Inayat-ur-Rahman, Gulf Today
COVID-19 is accelerating the digital transformation of the Middle East’s retail sector as e-commerce sales set to jump to $48.6 billion in 2022, up from $26.9 billion in 2018, according to recent research.
The COVID-19 pandemic has fast-tracked and brought the future to present – in terms of digitial transformation process that has and is changing the US$25 trillion retail sector forever. Experts at 9th Middle East Retail Forum that took place in Dubai on Wednesday, said in a way, the COVID-19 put the retail industry on steroid and changed it forever.
The year 2020 will go down in history as the most remarkable year in the history of the retail industry due to the transformation and the opportunities it brings.
Justina Eitzinger, Chief Operating Officer of Images Group Middle East, organiser of the Middle East Retail Forum and RetailME Awards, said, “The retail industry is undergoing tremendous transformation and we are pleased to address this at the 9th Middle East Retail Forum, the only such industry conference in the Middle East!
“This year MRF is all about agility, responsiveness and being future-fit – themes that we thought could instigate some thought-provoking conversations led by the movers and shakers of the industry. Since notions like omnichannel, hybrid, and phygital are the new norms – we have incorporated the same principle with our event this year. Today you will see a few speakers join us virtually, from not only the region but also beyond.”
Data is the new oil or the new soil. Data is perhaps the most important resource today, speakers stressed at the conference.
“In all GCC economies, e-commerce originally was expected to witness growth in excess of 50% from 2019 to 2030, as a result of which e-commerce that accounted for 0.4% of GCC GDP in 2018 was set to increase well over 2 percent of GDP by 2030, according to a report by Frost and Sullivan,” Justina Eitzinger underlined.
“This year we saw that number go further up, with 49 percent of UAE consumers surveyed by Dubai Economy and Visa - revealing that they have been shopping online more because of the pandemic.
“So does that mean that the GCC’s retail sector, which is expected to grow to $554.13 billion by 2030, is going to solely be dependent on e-commerce operations? The answer to that is, of course not.

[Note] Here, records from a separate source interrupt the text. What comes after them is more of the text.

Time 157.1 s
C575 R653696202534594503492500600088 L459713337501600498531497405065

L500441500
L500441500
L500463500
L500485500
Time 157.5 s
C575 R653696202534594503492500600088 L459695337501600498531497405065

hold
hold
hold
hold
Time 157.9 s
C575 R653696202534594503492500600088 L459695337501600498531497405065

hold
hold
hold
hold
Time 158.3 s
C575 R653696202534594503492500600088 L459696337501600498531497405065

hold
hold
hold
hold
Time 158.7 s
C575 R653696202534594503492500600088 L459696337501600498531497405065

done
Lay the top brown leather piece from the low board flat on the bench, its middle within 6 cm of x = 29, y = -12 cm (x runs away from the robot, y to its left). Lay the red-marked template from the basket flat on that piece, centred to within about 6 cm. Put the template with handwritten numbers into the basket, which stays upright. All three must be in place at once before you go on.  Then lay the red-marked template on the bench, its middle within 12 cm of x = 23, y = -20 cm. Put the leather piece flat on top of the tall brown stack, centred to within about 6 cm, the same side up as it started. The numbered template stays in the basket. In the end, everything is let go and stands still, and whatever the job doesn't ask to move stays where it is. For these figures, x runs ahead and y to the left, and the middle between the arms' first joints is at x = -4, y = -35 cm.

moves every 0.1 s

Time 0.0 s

But equations between physical and digital retail are going to change and so are the functions and functionalities of the actual and virtual spaces. With the ongoing internal debate of ‘convenience versus experience’ consumers have today, retailers have had to modify their offerings.”

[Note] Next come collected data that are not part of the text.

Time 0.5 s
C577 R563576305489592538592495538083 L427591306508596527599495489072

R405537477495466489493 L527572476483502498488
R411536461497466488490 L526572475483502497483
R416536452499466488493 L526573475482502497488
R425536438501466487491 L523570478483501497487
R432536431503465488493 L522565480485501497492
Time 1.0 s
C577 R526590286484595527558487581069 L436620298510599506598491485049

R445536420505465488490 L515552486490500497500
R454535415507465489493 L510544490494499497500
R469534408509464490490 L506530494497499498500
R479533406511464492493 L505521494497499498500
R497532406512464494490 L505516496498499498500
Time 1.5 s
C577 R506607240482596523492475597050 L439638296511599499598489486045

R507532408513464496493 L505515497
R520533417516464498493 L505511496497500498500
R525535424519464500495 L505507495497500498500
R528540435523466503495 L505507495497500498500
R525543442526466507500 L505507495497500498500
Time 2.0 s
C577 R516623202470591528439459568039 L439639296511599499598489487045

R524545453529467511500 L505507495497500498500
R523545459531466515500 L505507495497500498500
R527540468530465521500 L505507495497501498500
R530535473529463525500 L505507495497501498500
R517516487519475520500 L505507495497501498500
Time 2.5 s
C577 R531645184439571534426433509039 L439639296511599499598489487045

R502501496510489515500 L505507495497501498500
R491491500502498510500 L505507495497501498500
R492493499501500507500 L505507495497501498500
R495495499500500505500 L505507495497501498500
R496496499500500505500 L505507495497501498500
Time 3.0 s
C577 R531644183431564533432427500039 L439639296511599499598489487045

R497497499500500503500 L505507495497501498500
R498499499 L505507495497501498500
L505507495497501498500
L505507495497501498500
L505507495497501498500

Key industry officials including Renuka Jagtiani, Chairwoman and CEO of Landmark Group, Patrick Chalhoub, CEO of Chalhoub Group; Ashish Panjabi, COO of Jacky’s Group of Companies and Jacky’s Retail LLC; Piyush Kumar Chowhan, Group CIO of Lulu Group International; Hisham Al Amoudi, Group CEO of Kamal Osman Jamjoom Group; Hozefa Saylawala, Director of Sales at Zebra Technologies; Mark Tesseyman, CEO of LIWA Trading Enterprises; Marwan Moukarzel, CEO of Fawaz Alhokair Fashion Retail; Tapan Vaidya, CEO of PJP Investments Group; Phillip Smith, Group Head of Digital at Kamal Osman Jamjoom Group; Ryan den Rooijen, Group Head of Data and Analytics of Chalhoub Group will join Amitabh Taneja, Chairman of Images Group at the inaugural sessions.
Hozefa Saylawala, Director of Sales at Zebra Technologies, said, “Since the pandemic, we have invested heavily in perceptive analytics and made some acquisition on machine learning technologies to offer flawless, seamless retail experiences through the use on advanced technologies. So, for us, the year 2020 has been one of the most successful.”
Hisham Al Amoudi, Group CEO of Kamal Osman Jamjoom Group, said, “From bricks-and-mortar, we are shifting towards bricks-and-clicks – and that’s how the retail industry has changed.”
Tapan Vaidya, CEO of PJP Investments Group, said, “In March this year, physical sales at Papa Johns was 63 percent while online order represented 37 percent of the total sale. However, in teo months, it changed to 63 percent online order versus 37 percent physical sale. Currently, our online sales represent 5 percent as opposed to 46 percent physical sale – and this will go up in favour to online order. This is how the market is changing. COVID-19 pandemic has really forced us to embrace technology that we would probably done in phases, later.”